Some backstory here. I was told by a respected friend in marketing, that before I embark on getting a Mildthing set of stories published, I should give people some idea of why they should care, what makes them different, why they’d want to pick up a copy of them and give up a few hours of their life to read them. I said, “Yeah but I don’t care if they get published, I just need to sit down and get them written. I’ve been putting this off for like… forever, and it would be fun.”. And they said… never mind what they said… it made sense at the time, so I’m I guess… Going to publish them for people on the Kindle, and it’s mostly so I own the rights to my own characters and names again… if… that… makes… any sense. I’m lost but I’m told all the cool kids are doing it so … what the hell, let’s light this candle!
Yay! There’s the big announcement! Yay!
I was also told that since Mildthing was a brief phenomena appreciated by a very small select group of people on the internet decades ago it’s probably a good idea to give people a heads up this isn’t a Adventure, or a bad pulp hero novel, it’s not a horror like a Stephen King or a Dean Koontz, it’s not a mystery, and it’s not comedy. It’s what it needs to be – in order for the story to work, and that’s about all I can tell you.
It’s a “fasten your seat belts, please place your disbelief in an upright position and turn off all reality based devices” story. It’s a take what you need from the story to make it work, and try to enjoy yourself story and those don’t work well for everyone.
If it has even a distant cousin, it’s probably David Wong’s books… but even those are very distant distant cousins. In fact, they’re not really cousins. They could probably mate legally in a lot of states, but I doubt they’d hit it off at the bar. David’s works would really need to be drunk, and even though I have no doubt Mildthing wouldn’t care and would at least fake like they cared… David’s works are probably looking for something more meaningful and long term than Mildthing. It just wouldn’t work between us. It’s not us, it’s them. (But seriously… For a good time…check out David Wong’s John Dies at the End or This book is Full of Spiders.)
The truth is, I point this out because from time to time, people get a hold of one of the old copies of a Mildthing story that was published waaaaaaay back in the very early days of the internet and I get an email on my MikeNovember email account (yes it still exists) telling me I ripped off David Wong. Who, btw, doesn’t actually exist – and if he doesn’t exist then I can’t rip him off now can I?? But, for the record, Mildthing predates “John Dies at the End” by a good five years. 1995 for the original concept, with his next published appearance in 1996. So technically the nice man who’s books I like who doesn’t exist, ripped me off… if he’d ever heard of me, which I’m 99.9999% sure he didn’t – so I doubt very much anyone ripped off anyone. But the point is, when someone makes that comment to me – I’m actually flattered. David Wong’s style is fun and it’s always nice to see someone else who’s willing to take risks and have fun with a genre.

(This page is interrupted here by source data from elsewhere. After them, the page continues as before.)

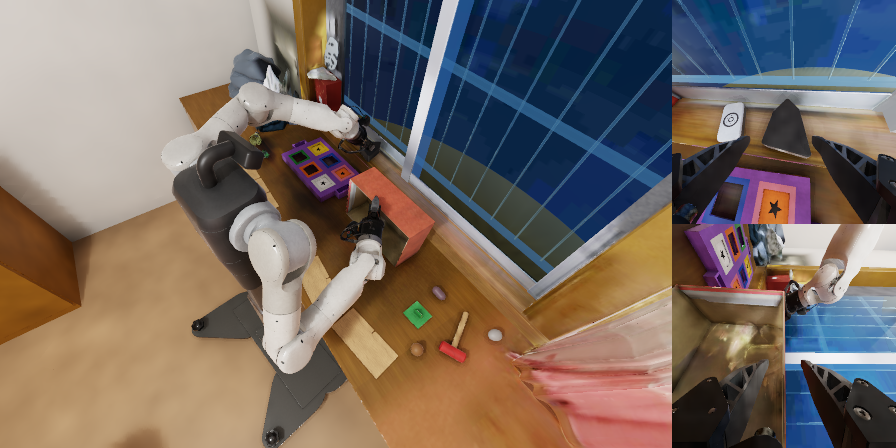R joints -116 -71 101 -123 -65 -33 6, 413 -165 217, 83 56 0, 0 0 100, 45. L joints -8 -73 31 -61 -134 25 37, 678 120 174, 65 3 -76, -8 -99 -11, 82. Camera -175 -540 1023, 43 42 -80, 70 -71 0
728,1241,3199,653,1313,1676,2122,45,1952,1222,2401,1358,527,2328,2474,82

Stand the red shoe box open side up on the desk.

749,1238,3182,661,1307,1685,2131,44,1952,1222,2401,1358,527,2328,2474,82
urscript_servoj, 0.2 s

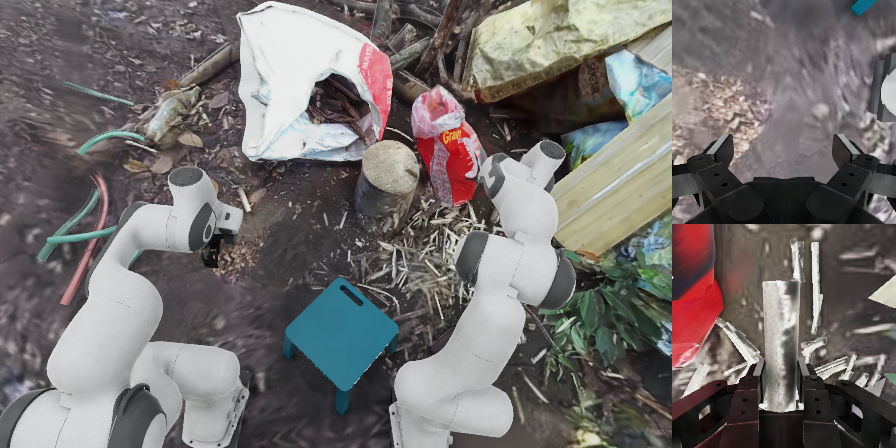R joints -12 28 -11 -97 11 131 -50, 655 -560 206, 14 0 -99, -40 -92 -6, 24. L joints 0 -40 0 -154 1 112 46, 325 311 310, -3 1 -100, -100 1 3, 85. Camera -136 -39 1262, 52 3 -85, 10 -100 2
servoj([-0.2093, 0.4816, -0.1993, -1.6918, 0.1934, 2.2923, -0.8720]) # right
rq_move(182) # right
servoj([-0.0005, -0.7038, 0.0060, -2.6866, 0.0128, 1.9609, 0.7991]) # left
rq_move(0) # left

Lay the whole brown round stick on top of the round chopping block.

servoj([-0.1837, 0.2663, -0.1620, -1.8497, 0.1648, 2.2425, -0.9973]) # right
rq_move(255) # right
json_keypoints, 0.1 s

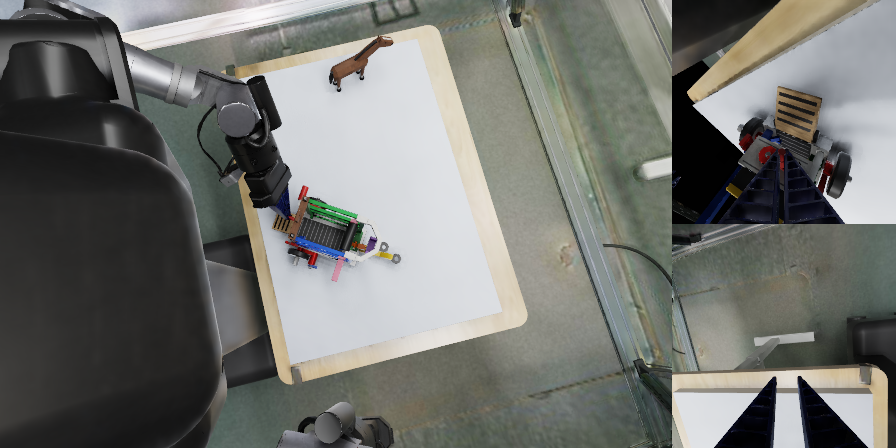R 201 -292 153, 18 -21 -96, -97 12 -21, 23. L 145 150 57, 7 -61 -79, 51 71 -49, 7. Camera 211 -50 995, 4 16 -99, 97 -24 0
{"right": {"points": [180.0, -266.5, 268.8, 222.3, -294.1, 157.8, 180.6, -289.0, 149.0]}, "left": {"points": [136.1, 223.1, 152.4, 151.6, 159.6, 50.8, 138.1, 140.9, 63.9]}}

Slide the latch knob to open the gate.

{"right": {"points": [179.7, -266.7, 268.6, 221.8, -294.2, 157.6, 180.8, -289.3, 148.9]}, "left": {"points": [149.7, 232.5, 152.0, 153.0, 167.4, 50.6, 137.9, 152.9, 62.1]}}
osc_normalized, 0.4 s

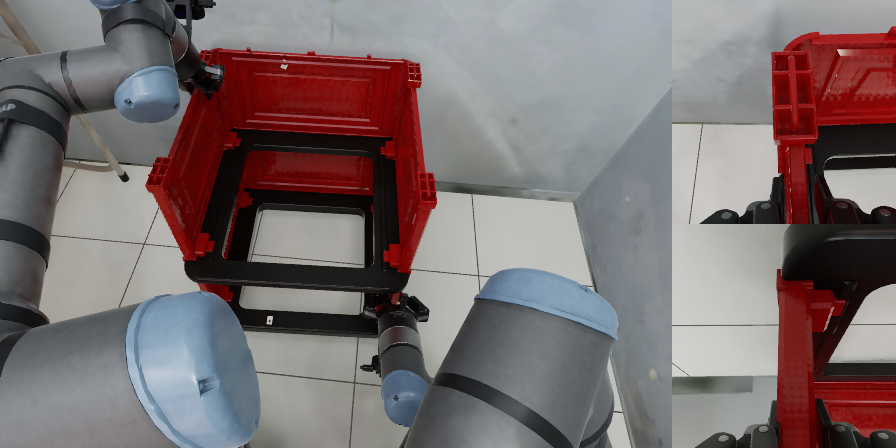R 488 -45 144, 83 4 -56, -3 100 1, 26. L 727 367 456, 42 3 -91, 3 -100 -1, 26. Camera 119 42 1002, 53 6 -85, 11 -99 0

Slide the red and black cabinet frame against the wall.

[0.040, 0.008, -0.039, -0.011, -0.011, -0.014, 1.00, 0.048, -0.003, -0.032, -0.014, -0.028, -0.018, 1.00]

The concept of making fun of apocalyptic horror predates both of us several centuries. That, if anything is the genre these stories fall into be they Wong’s or my or anyone elses work like this. It’s that somewhat normal people always trapped looking into the endless maw of whichever apocalypse is upon us this week … and dealing with it the best they can. “Sean of the Dead”, “Attack the Block” also fall into this kind of story.
If you read one of these, it’s a bit of this, and a bit of that. It’s all mongrel, very little dog. I was told not to mention any of that to people because it would just scare them off and they’d stop reading here, and probably go buy a David Wong book, or just go watch Sean of the Dead or Attack the Block instead.
Still reading? How was the movie?? AWESOME!!! I frankly hate marketers and feel the average person who reads is willing to put in a bit more effort than what marketing people say. (They also say most of the people who read stuff do so at a 6th grade education level. And that they’re very susceptible to suggestions and subliminal and easily dominated repeated suggestions. Really. They do. See why I hate them?) [Now go… Kill my minions!!! Damn… I pushed too soon didn’t I? I need to wait for you be under suggestion deeper don’t I??)]
So anyway, I’m glad to see you’re still with me at least for a bit longer before you go check out David Wong’s books or go watch a movie. I was also told I should at no point give people the idea that I didn’t care if you enjoy my stories or not. It gives people the wrong message. So, naturally I suppose I should say, I don’t care if you like the stories or not. But that’s not true, I do care. Anyone who spends five minutes of their time reading something should get their five minutes of effort back and not feel like they wasted their time. There needs to be a level of craftsmanship to the work, or you’re stealing time from someone and that’s inexcusable.
So what are Mildthing stories? Are they ‘crafted’? No they’re not. Woodwork is crafted. The Grapes of Wrath was crafted, artworks are crafted. Sadly, I am not a craftsman. I’m a tradesman. I have to work very hard to be moderate at best. Writing is not my trade. So, you’re kind of screwed both ways if you’re looking for that sort of thing. But they have the one thing I can, and at least try, to give them… which is a lot of thought, care and consideration for the actual story.
Mildthing stories are meant to be dark and harsh, they don’t always mesh, the reasoning, the logic aren’t always going to be there for you unless you look for it, and there are some incredible leaps of faith needed to appreciate them. Mildthing stories are meant to be like driving an old pickup with a standard transmission that’s missing third gear. If you were expecting custom leather interior, on star navigation, and an abundance of mental cup holders – – you will be disappointed.
But, if you, for whatever reason, suddenly had a yearning for a drive down an old dirt road in rusty pick up in a dark place with the rain falling in sheets so thick they call up images in the lightning flashes of things in the dark, things that could not possibly be out there. If you wanted a ride in the front of a rusting old ford crew cab truck that places you next to a scary old man in said beat up old truck without third gear, that smells like something died behind the seat and you really don’t want to look back there, the same greasy sweaty scary man that smells of dirt that you ran into a few minutes ago as you slogged through the rain and muttered under your breath how you’d sell your soul to get your car out of the ditch. This same scary nut job who won’t stop talking about his wife, which may or may not be departed and lying under a tarp in the back seat, her bludgeoned skull leaking slowly under the tarp as her dull eyes frozen in death stare blindly out at the tarp covering them and that may just be your imagination and it’s not that weird to have something wrapped in a tarp with a shovel and a lantern in the back seat of an old truck? Or maybe it’s just your imagination and it’s not a dead body because it’s hard to figure out because he’s drunk or crazy or both but he showed up at just the right time with a truck try to pull that pretty hybrid you were driving around out of whatever ditch you’d slid off into in this god awful rain that won’t stop and you’re just beginning to realize that probably wasn’t the thing to wish for on a dark abandoned road… well we have just the thing for you.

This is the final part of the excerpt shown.